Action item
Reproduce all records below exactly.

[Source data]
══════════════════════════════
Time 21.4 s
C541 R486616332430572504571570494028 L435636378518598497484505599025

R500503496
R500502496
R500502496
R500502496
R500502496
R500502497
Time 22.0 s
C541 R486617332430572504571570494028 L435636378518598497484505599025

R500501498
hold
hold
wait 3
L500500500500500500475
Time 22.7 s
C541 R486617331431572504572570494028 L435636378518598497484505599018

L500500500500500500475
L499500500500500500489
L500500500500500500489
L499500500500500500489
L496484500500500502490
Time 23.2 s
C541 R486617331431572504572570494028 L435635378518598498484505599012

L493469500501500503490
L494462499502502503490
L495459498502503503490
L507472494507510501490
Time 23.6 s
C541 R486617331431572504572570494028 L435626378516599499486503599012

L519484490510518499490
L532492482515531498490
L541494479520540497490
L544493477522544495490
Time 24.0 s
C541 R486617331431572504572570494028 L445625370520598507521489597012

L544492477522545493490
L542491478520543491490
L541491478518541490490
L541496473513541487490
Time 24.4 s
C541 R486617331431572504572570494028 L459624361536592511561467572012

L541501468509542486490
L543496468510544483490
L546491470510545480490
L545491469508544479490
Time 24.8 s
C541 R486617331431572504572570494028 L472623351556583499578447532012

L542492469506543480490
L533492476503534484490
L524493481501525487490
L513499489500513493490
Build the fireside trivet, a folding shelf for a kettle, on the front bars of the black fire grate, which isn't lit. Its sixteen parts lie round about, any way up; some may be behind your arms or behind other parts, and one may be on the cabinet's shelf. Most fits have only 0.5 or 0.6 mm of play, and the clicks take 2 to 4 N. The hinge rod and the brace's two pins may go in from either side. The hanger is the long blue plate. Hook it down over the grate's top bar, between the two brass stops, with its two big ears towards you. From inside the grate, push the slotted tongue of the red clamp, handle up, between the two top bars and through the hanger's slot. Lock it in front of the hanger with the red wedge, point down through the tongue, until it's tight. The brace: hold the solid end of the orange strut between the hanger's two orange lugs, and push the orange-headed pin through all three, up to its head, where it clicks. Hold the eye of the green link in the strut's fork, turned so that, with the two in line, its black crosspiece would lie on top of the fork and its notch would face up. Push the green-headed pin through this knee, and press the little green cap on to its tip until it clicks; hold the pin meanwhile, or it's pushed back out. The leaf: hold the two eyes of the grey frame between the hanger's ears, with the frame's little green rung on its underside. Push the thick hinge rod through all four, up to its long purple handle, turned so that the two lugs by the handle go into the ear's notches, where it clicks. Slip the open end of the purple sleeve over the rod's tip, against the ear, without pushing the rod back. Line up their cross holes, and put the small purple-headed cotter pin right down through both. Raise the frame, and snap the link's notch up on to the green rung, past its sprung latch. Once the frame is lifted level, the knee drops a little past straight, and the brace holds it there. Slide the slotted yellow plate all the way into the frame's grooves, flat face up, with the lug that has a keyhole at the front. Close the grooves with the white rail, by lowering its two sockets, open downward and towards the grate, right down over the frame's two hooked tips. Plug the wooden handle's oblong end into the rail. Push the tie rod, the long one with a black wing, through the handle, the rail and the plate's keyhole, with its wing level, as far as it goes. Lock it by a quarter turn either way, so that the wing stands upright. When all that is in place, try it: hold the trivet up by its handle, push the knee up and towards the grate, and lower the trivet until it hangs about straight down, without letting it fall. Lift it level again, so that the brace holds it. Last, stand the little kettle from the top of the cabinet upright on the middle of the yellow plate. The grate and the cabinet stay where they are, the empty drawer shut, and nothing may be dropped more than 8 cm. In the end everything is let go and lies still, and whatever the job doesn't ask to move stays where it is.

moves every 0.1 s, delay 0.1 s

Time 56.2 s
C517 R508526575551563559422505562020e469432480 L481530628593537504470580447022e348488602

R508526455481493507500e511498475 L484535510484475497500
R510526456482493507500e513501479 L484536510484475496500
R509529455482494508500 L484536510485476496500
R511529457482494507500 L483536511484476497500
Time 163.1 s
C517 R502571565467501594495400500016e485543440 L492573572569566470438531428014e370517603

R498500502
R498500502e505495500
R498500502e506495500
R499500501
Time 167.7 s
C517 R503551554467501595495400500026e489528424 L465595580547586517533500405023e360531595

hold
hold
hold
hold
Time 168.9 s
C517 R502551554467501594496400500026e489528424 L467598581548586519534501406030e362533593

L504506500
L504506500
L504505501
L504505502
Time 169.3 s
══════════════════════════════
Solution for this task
Time 21.4 s
C541 R486616332430572504571570494028 L435636378518598497484505599025

R500503496
R500502496
R500502496
R500502496
R500502496
R500502497
Time 22.0 s
C541 R486617332430572504571570494028 L435636378518598497484505599025

R500501498
hold
hold
wait 3
L500500500500500500475
Time 22.7 s
C541 R486617331431572504572570494028 L435636378518598497484505599018

L500500500500500500475
L499500500500500500489
L500500500500500500489
L499500500500500500489
L496484500500500502490
Time 23.2 s
C541 R486617331431572504572570494028 L435635378518598498484505599012

L493469500501500503490
L494462499502502503490
L495459498502503503490
L507472494507510501490
Time 23.6 s
C541 R486617331431572504572570494028 L435626378516599499486503599012

L519484490510518499490
L532492482515531498490
L541494479520540497490
L544493477522544495490
Time 24.0 s
C541 R486617331431572504572570494028 L445625370520598507521489597012

L544492477522545493490
L542491478520543491490
L541491478518541490490
L541496473513541487490
Time 24.4 s
C541 R486617331431572504572570494028 L459624361536592511561467572012

L541501468509542486490
L543496468510544483490
L546491470510545480490
L545491469508544479490
Time 24.8 s
C541 R486617331431572504572570494028 L472623351556583499578447532012

L542492469506543480490
L533492476503534484490
L524493481501525487490
L513499489500513493490
Build the fireside trivet, a folding shelf for a kettle, on the front bars of the black fire grate, which isn't lit. Its sixteen parts lie round about, any way up; some may be behind your arms or behind other parts, and one may be on the cabinet's shelf. Most fits have only 0.5 or 0.6 mm of play, and the clicks take 2 to 4 N. The hinge rod and the brace's two pins may go in from either side. The hanger is the long blue plate. Hook it down over the grate's top bar, between the two brass stops, with its two big ears towards you. From inside the grate, push the slotted tongue of the red clamp, handle up, between the two top bars and through the hanger's slot. Lock it in front of the hanger with the red wedge, point down through the tongue, until it's tight. The brace: hold the solid end of the orange strut between the hanger's two orange lugs, and push the orange-headed pin through all three, up to its head, where it clicks. Hold the eye of the green link in the strut's fork, turned so that, with the two in line, its black crosspiece would lie on top of the fork and its notch would face up. Push the green-headed pin through this knee, and press the little green cap on to its tip until it clicks; hold the pin meanwhile, or it's pushed back out. The leaf: hold the two eyes of the grey frame between the hanger's ears, with the frame's little green rung on its underside. Push the thick hinge rod through all four, up to its long purple handle, turned so that the two lugs by the handle go into the ear's notches, where it clicks. Slip the open end of the purple sleeve over the rod's tip, against the ear, without pushing the rod back. Line up their cross holes, and put the small purple-headed cotter pin right down through both. Raise the frame, and snap the link's notch up on to the green rung, past its sprung latch. Once the frame is lifted level, the knee drops a little past straight, and the brace holds it there. Slide the slotted yellow plate all the way into the frame's grooves, flat face up, with the lug that has a keyhole at the front. Close the grooves with the white rail, by lowering its two sockets, open downward and towards the grate, right down over the frame's two hooked tips. Plug the wooden handle's oblong end into the rail. Push the tie rod, the long one with a black wing, through the handle, the rail and the plate's keyhole, with its wing level, as far as it goes. Lock it by a quarter turn either way, so that the wing stands upright. When all that is in place, try it: hold the trivet up by its handle, push the knee up and towards the grate, and lower the trivet until it hangs about straight down, without letting it fall. Lift it level again, so that the brace holds it. Last, stand the little kettle from the top of the cabinet upright on the middle of the yellow plate. The grate and the cabinet stay where they are, the empty drawer shut, and nothing may be dropped more than 8 cm. In the end everything is let go and lies still, and whatever the job doesn't ask to move stays where it is.

moves every 0.1 s, delay 0.1 s

Time 56.2 s
C517 R508526575551563559422505562020e469432480 L481530628593537504470580447022e348488602

R508526455481493507500e511498475 L484535510484475497500
R510526456482493507500e513501479 L484536510484475496500
R509529455482494508500 L484536510485476496500
R511529457482494507500 L483536511484476497500
Time 163.1 s
C517 R502571565467501594495400500016e485543440 L492573572569566470438531428014e370517603

R498500502
R498500502e505495500
R498500502e506495500
R499500501
Time 167.7 s
C517 R503551554467501595495400500026e489528424 L465595580547586517533500405023e360531595

hold
hold
hold
hold
Time 168.9 s
C517 R502551554467501594496400500026e489528424 L467598581548586519534501406030e362533593

L504506500
L504506500
L504505501
L504505502
Time 169.3 s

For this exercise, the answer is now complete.